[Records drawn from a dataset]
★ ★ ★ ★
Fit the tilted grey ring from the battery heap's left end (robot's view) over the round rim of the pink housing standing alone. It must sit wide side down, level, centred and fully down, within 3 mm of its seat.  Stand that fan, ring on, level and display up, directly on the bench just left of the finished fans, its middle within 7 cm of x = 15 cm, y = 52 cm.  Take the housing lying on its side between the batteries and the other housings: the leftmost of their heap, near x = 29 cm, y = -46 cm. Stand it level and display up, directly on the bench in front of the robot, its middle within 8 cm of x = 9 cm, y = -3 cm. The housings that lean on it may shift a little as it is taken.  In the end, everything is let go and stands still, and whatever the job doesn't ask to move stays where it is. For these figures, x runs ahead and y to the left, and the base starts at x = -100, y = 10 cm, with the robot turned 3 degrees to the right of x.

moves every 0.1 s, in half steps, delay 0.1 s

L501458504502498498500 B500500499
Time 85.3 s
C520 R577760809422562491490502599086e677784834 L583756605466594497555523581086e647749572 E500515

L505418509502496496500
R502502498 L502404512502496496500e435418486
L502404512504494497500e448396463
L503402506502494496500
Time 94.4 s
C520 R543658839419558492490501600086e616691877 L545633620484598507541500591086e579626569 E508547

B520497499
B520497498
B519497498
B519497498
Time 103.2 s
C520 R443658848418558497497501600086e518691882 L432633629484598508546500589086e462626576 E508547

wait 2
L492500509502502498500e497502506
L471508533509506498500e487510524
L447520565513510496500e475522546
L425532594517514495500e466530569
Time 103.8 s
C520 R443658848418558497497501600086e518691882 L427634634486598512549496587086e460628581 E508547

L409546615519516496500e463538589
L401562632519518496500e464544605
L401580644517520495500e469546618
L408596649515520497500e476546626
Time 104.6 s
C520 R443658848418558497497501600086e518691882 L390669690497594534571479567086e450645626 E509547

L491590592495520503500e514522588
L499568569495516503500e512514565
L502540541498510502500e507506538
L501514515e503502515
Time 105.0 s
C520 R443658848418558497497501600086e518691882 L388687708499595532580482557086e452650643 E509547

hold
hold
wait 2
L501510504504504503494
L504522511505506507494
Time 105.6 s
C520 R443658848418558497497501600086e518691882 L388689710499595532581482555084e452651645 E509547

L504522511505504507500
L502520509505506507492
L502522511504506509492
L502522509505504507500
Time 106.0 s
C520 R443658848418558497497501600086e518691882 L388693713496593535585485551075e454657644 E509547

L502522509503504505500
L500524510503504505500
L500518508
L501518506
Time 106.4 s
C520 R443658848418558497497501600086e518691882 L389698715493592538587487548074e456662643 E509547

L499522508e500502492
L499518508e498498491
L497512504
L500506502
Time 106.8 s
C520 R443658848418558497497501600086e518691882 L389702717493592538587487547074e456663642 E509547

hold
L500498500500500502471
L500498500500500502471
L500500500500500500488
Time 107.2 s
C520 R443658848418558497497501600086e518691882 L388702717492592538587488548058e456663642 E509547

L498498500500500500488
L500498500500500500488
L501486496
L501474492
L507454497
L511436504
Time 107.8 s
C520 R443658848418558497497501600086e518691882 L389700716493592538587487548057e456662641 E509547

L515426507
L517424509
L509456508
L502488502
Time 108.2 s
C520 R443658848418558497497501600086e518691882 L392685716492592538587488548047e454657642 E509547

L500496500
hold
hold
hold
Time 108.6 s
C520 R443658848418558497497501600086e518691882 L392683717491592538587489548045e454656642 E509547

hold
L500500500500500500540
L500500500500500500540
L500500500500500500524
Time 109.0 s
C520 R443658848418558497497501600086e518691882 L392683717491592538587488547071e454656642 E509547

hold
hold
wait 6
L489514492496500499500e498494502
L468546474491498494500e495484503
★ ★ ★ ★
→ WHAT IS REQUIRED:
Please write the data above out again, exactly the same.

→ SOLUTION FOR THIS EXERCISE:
Fit the tilted grey ring from the battery heap's left end (robot's view) over the round rim of the pink housing standing alone. It must sit wide side down, level, centred and fully down, within 3 mm of its seat.  Stand that fan, ring on, level and display up, directly on the bench just left of the finished fans, its middle within 7 cm of x = 15 cm, y = 52 cm.  Take the housing lying on its side between the batteries and the other housings: the leftmost of their heap, near x = 29 cm, y = -46 cm. Stand it level and display up, directly on the bench in front of the robot, its middle within 8 cm of x = 9 cm, y = -3 cm. The housings that lean on it may shift a little as it is taken.  In the end, everything is let go and stands still, and whatever the job doesn't ask to move stays where it is. For these figures, x runs ahead and y to the left, and the base starts at x = -100, y = 10 cm, with the robot turned 3 degrees to the right of x.

moves every 0.1 s, in half steps, delay 0.1 s

L501458504502498498500 B500500499
Time 85.3 s
C520 R577760809422562491490502599086e677784834 L583756605466594497555523581086e647749572 E500515

L505418509502496496500
R502502498 L502404512502496496500e435418486
L502404512504494497500e448396463
L503402506502494496500
Time 94.4 s
C520 R543658839419558492490501600086e616691877 L545633620484598507541500591086e579626569 E508547

B520497499
B520497498
B519497498
B519497498
Time 103.2 s
C520 R443658848418558497497501600086e518691882 L432633629484598508546500589086e462626576 E508547

wait 2
L492500509502502498500e497502506
L471508533509506498500e487510524
L447520565513510496500e475522546
L425532594517514495500e466530569
Time 103.8 s
C520 R443658848418558497497501600086e518691882 L427634634486598512549496587086e460628581 E508547

L409546615519516496500e463538589
L401562632519518496500e464544605
L401580644517520495500e469546618
L408596649515520497500e476546626
Time 104.6 s
C520 R443658848418558497497501600086e518691882 L390669690497594534571479567086e450645626 E509547

L491590592495520503500e514522588
L499568569495516503500e512514565
L502540541498510502500e507506538
L501514515e503502515
Time 105.0 s
C520 R443658848418558497497501600086e518691882 L388687708499595532580482557086e452650643 E509547

hold
hold
wait 2
L501510504504504503494
L504522511505506507494
Time 105.6 s
C520 R443658848418558497497501600086e518691882 L388689710499595532581482555084e452651645 E509547

L504522511505504507500
L502520509505506507492
L502522511504506509492
L502522509505504507500
Time 106.0 s
C520 R443658848418558497497501600086e518691882 L388693713496593535585485551075e454657644 E509547

L502522509503504505500
L500524510503504505500
L500518508
L501518506
Time 106.4 s
C520 R443658848418558497497501600086e518691882 L389698715493592538587487548074e456662643 E509547

L499522508e500502492
L499518508e498498491
L497512504
L500506502
Time 106.8 s
C520 R443658848418558497497501600086e518691882 L389702717493592538587487547074e456663642 E509547

hold
L500498500500500502471
L500498500500500502471
L500500500500500500488
Time 107.2 s
C520 R443658848418558497497501600086e518691882 L388702717492592538587488548058e456663642 E509547

L498498500500500500488
L500498500500500500488
L501486496
L501474492
L507454497
L511436504
Time 107.8 s
C520 R443658848418558497497501600086e518691882 L389700716493592538587487548057e456662641 E509547

L515426507
L517424509
L509456508
L502488502
Time 108.2 s
C520 R443658848418558497497501600086e518691882 L392685716492592538587488548047e454657642 E509547

L500496500
hold
hold
hold
Time 108.6 s
C520 R443658848418558497497501600086e518691882 L392683717491592538587489548045e454656642 E509547

hold
L500500500500500500540
L500500500500500500540
L500500500500500500524
Time 109.0 s
C520 R443658848418558497497501600086e518691882 L392683717491592538587488547071e454656642 E509547

hold
hold
wait 6
L489514492496500499500e498494502
L468546474491498494500e495484503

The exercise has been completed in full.